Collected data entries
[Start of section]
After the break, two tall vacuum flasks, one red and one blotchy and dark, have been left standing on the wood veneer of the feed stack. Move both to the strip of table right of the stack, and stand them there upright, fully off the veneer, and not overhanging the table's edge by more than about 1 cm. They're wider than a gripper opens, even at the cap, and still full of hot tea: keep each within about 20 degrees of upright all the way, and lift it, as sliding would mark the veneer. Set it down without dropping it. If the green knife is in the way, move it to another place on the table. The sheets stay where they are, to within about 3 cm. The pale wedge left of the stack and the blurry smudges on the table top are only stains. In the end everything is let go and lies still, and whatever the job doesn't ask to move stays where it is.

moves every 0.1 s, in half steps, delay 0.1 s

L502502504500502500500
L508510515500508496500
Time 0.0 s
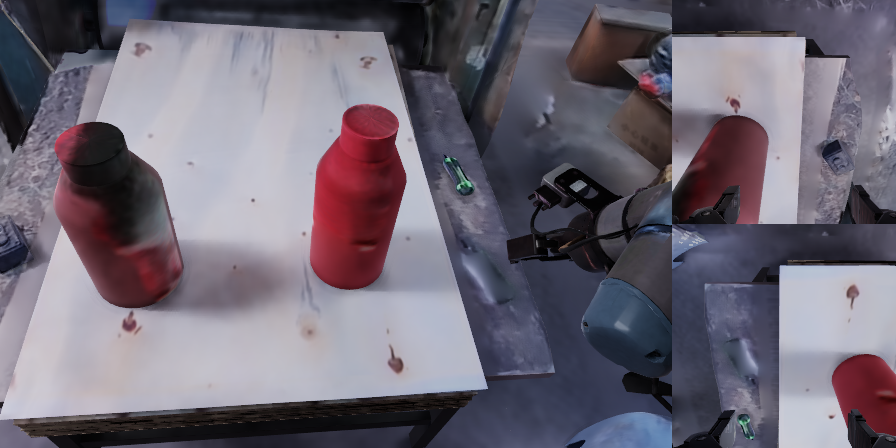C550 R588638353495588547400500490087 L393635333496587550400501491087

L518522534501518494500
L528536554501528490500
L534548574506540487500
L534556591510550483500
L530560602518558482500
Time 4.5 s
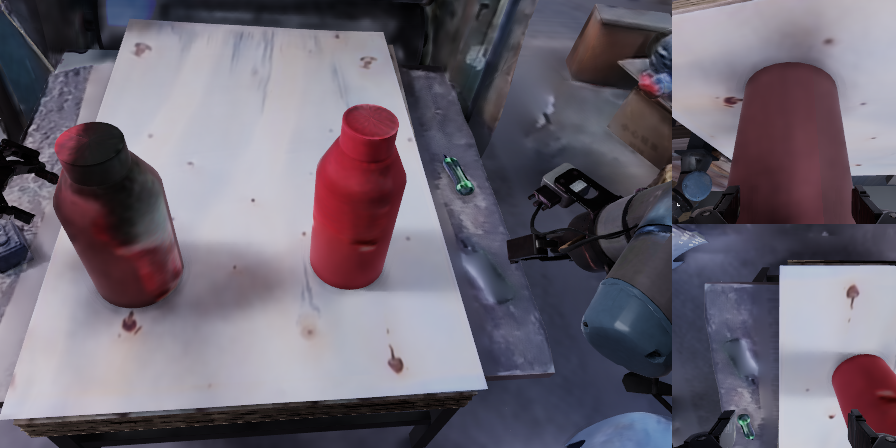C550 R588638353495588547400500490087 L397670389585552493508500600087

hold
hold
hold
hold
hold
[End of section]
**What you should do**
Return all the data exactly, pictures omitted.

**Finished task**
After the break, two tall vacuum flasks, one red and one blotchy and dark, have been left standing on the wood veneer of the feed stack. Move both to the strip of table right of the stack, and stand them there upright, fully off the veneer, and not overhanging the table's edge by more than about 1 cm. They're wider than a gripper opens, even at the cap, and still full of hot tea: keep each within about 20 degrees of upright all the way, and lift it, as sliding would mark the veneer. Set it down without dropping it. If the green knife is in the way, move it to another place on the table. The sheets stay where they are, to within about 3 cm. The pale wedge left of the stack and the blurry smudges on the table top are only stains. In the end everything is let go and lies still, and whatever the job doesn't ask to move stays where it is.

moves every 0.1 s, in half steps, delay 0.1 s

L502502504500502500500
L508510515500508496500
Time 0.0 s
C550 R588638353495588547400500490087 L393635333496587550400501491087

L518522534501518494500
L528536554501528490500
L534548574506540487500
L534556591510550483500
L530560602518558482500
Time 4.5 s
C550 R588638353495588547400500490087 L397670389585552493508500600087

hold
hold
hold
hold
hold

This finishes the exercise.